At the microscopic level, there are many differences between the brains of mice and humans. When examining glass slides with brain slices cut at 35 microns, the cortex of mice is extremely cellular.  The density in such slices may be approximately twice that seen in humans (approximating the density seen in our own visual cortex).  There is a great deal of cellular overlap when examining the brains of mice and there is great difficulty in identifying elementary features of modularity, like minicolumns.  This point is of importance as minicolumns have been involved in the pathophysiology of autism [1, 2].
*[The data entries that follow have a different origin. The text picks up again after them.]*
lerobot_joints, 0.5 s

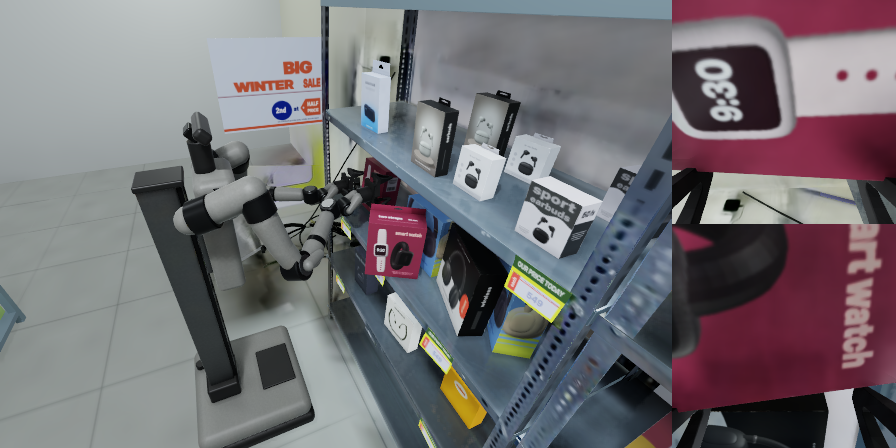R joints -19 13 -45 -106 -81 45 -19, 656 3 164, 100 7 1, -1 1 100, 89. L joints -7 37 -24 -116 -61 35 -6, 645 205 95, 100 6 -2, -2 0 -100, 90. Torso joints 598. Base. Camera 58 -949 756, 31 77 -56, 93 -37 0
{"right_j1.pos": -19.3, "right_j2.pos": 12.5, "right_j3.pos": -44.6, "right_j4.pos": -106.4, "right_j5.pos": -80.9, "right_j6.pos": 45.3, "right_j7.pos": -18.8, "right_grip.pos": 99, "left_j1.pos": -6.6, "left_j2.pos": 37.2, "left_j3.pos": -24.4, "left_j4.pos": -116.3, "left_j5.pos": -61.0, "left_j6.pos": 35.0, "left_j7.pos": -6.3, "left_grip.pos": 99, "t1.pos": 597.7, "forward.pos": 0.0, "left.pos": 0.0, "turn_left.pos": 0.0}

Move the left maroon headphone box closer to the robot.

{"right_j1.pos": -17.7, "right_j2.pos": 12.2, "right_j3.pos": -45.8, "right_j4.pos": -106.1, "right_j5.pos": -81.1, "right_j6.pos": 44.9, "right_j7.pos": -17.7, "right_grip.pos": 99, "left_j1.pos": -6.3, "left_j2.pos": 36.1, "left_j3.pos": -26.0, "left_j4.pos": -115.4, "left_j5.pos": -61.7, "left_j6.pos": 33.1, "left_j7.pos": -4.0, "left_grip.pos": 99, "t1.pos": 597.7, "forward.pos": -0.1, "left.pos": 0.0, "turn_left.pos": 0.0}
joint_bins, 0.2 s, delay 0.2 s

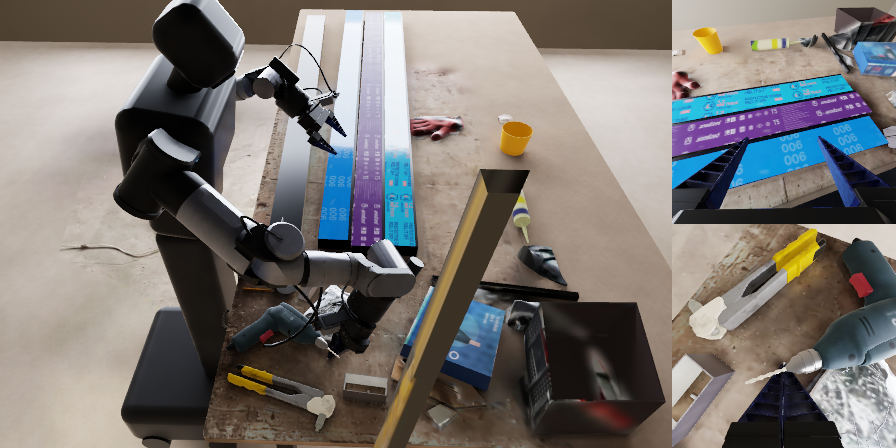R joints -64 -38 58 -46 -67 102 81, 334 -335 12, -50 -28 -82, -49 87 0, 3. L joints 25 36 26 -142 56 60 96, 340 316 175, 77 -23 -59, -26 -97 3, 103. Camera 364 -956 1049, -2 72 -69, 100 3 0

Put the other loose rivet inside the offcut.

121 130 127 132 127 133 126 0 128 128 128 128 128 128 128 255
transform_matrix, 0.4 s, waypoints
It may be that an investigator may try to overcome the cellular morass observed in the brains of mice by using specialized stains.  Immunocytochemistry may help identify individual cell types.  Using a silver impregnation method Cajal was the first investigator to suggests that smaller neurons increased in proportion in larger brain species.  These smaller neurons (interneurons) are inhibitory cells that appear to be reduced or malfunctioning in the brains of some autistic individuals.  Abnormalities in these cells appear to account for the high prevalence of seizures among this patient population. Some of the interneurons implicated in the pathophysiology of autism (creating an excitatory-inhibitory imbalance), i.e., double bouquet cells, are completely absent in rodents!
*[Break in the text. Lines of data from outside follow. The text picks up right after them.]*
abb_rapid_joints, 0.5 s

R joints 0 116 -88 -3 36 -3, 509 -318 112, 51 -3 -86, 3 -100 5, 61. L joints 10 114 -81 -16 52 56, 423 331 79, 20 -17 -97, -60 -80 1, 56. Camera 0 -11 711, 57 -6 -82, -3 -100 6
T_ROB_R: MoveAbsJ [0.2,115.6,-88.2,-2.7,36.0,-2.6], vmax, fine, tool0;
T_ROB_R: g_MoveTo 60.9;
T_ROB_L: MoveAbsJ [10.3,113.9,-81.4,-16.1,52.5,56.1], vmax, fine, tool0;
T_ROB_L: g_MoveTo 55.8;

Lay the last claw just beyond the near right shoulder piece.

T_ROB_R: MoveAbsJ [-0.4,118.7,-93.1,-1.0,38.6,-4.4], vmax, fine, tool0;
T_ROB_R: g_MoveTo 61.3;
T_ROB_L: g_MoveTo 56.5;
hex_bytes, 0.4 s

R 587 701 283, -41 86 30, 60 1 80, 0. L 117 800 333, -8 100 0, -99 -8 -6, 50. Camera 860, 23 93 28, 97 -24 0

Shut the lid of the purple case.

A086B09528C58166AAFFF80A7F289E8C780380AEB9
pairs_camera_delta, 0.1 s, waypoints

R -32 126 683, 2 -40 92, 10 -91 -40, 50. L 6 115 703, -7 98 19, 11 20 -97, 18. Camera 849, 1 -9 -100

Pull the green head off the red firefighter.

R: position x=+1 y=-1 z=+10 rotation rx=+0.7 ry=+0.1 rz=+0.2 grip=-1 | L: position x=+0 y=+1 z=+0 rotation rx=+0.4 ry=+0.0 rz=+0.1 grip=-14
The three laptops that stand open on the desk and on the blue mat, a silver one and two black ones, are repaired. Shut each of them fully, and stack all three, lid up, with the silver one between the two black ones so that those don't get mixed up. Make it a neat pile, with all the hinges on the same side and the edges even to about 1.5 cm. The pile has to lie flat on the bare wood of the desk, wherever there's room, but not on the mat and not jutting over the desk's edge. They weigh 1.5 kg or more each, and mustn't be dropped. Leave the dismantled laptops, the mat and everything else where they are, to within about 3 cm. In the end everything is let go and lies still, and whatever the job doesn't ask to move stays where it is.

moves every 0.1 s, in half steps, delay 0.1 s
The anatomical differences between the brains of mice and men are so fundamental that they should readily disqualify the use of this species for animal models.  However, there are other reasons that minimize the importance of animal models in autism.  One of them is that present day diagnostic criteria for autism rely exclusively in screening behavioral traits.  Such a diagnosis is too crude to be used in animal models.
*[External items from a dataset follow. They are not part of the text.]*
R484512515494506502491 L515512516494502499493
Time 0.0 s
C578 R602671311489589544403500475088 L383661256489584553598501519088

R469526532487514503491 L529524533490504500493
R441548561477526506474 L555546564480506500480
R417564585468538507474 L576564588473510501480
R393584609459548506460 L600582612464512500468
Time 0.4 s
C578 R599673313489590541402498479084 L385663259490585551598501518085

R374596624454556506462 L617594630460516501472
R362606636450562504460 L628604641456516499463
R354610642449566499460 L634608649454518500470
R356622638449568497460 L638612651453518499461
I often say jokingly in lectures that I have developed my own animal model of autism.  Affected mice avoid social interactions, are grumpy, suffer from sparse communication, clumsy gait, and lack exploratory behaviors.  The mouse model has social, communication, and motor abnormalities that could suggest the diagnosis of autism.  In reality they all have a leg fracture.  The example, naive and overly simplistic, calls into question a diagnosis of a human condition in animals based solely on behavioral criteria.

The significance of an animal model for autism should rely on a Turing test.  I would suggest using a blinded examiner who would perform all sorts of behavioral tests in animals and then try to diagnose the condition it was meant to imitate.  I doubt whether any single of the presently used animal models would pass such a test.  Just to say that animal models copy a limited range of behaviors but seldom a human condition.

It is our obligation to examine how many of the research approaches we are funding actually provide for meaningful information.  How do they provide a difference to our patients now, rather than enrich the imagination of researchers?  Animal research in autism has thus far been based on a house of cards.  It provides for potentially meaningless results that are easily discredited as long as our diagnostic definition lacks in terms of construct validity.  It is of importance that we recognize the limitations of this approach. Thus far animal models have raised more questions as to their significance than provided answers of clinical significance to the conditions they imitate.

[Addendum 5/18/13 A recent article indicates that most studies on animal models are underpowered and statistically flawed. For the VPA animal model of autism about 91% of them have reported invalid findings. Stanley E Lazic and Laurent Essioux: Improving basic and translational science by accounting for litter-to-litter variation in animal models. BMC Neuroscience 2013, 14:37 or the following link http://www.biomedcentral.com/1471-2202/14/37/abstract ]

References

1.Casanova MF, Buxhoeveden D, Switala A, Roy E:  Minicolumnar pathology in autism.  Neurology, 58:428-432, 2002.

2. Casanova MF, van Kooten IAJ, Switala AE, van Engeland H, Heinsen H, Steinbusch HWM, Hof PR, Trippe J, Stone J, Schmitz C. Minicolumnar abnormalities in autism.  Acta Neuropathologica 112(3):287-303, 2006.